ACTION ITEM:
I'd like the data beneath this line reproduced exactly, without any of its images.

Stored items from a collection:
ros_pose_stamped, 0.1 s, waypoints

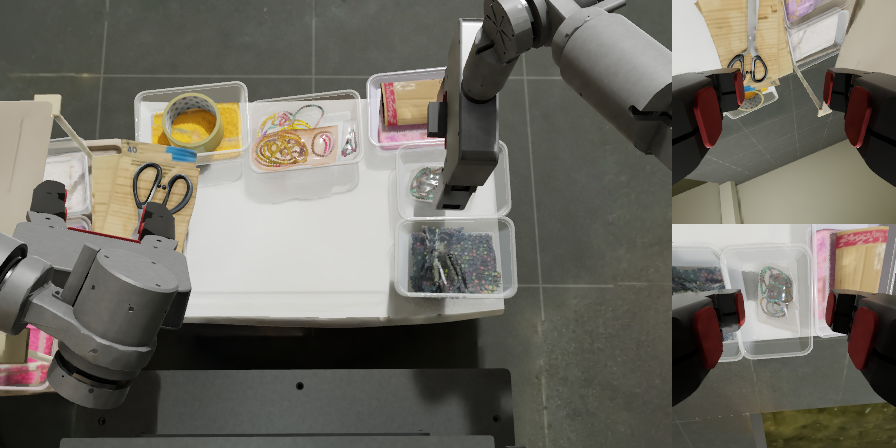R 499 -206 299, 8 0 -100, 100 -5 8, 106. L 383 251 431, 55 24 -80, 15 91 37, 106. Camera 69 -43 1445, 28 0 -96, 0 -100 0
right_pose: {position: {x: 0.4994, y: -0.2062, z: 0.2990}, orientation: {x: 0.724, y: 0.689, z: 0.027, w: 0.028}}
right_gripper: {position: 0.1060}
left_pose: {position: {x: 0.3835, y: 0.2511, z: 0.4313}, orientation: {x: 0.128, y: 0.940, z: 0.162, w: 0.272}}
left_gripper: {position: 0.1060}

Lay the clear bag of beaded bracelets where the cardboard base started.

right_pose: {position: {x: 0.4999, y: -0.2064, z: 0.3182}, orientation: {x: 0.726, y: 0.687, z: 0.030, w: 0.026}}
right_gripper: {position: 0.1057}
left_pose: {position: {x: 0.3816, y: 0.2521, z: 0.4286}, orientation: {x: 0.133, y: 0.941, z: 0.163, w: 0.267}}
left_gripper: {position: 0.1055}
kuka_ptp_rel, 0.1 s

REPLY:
ros_pose_stamped, 0.1 s, waypoints

R 499 -206 299, 8 0 -100, 100 -5 8, 106. L 383 251 431, 55 24 -80, 15 91 37, 106. Camera 69 -43 1445, 28 0 -96, 0 -100 0
right_pose: {position: {x: 0.4994, y: -0.2062, z: 0.2990}, orientation: {x: 0.724, y: 0.689, z: 0.027, w: 0.028}}
right_gripper: {position: 0.1060}
left_pose: {position: {x: 0.3835, y: 0.2511, z: 0.4313}, orientation: {x: 0.128, y: 0.940, z: 0.162, w: 0.272}}
left_gripper: {position: 0.1060}

Lay the clear bag of beaded bracelets where the cardboard base started.

right_pose: {position: {x: 0.4999, y: -0.2064, z: 0.3182}, orientation: {x: 0.726, y: 0.687, z: 0.030, w: 0.026}}
right_gripper: {position: 0.1057}
left_pose: {position: {x: 0.3816, y: 0.2521, z: 0.4286}, orientation: {x: 0.133, y: 0.941, z: 0.163, w: 0.267}}
left_gripper: {position: 0.1055}
kuka_ptp_rel, 0.1 s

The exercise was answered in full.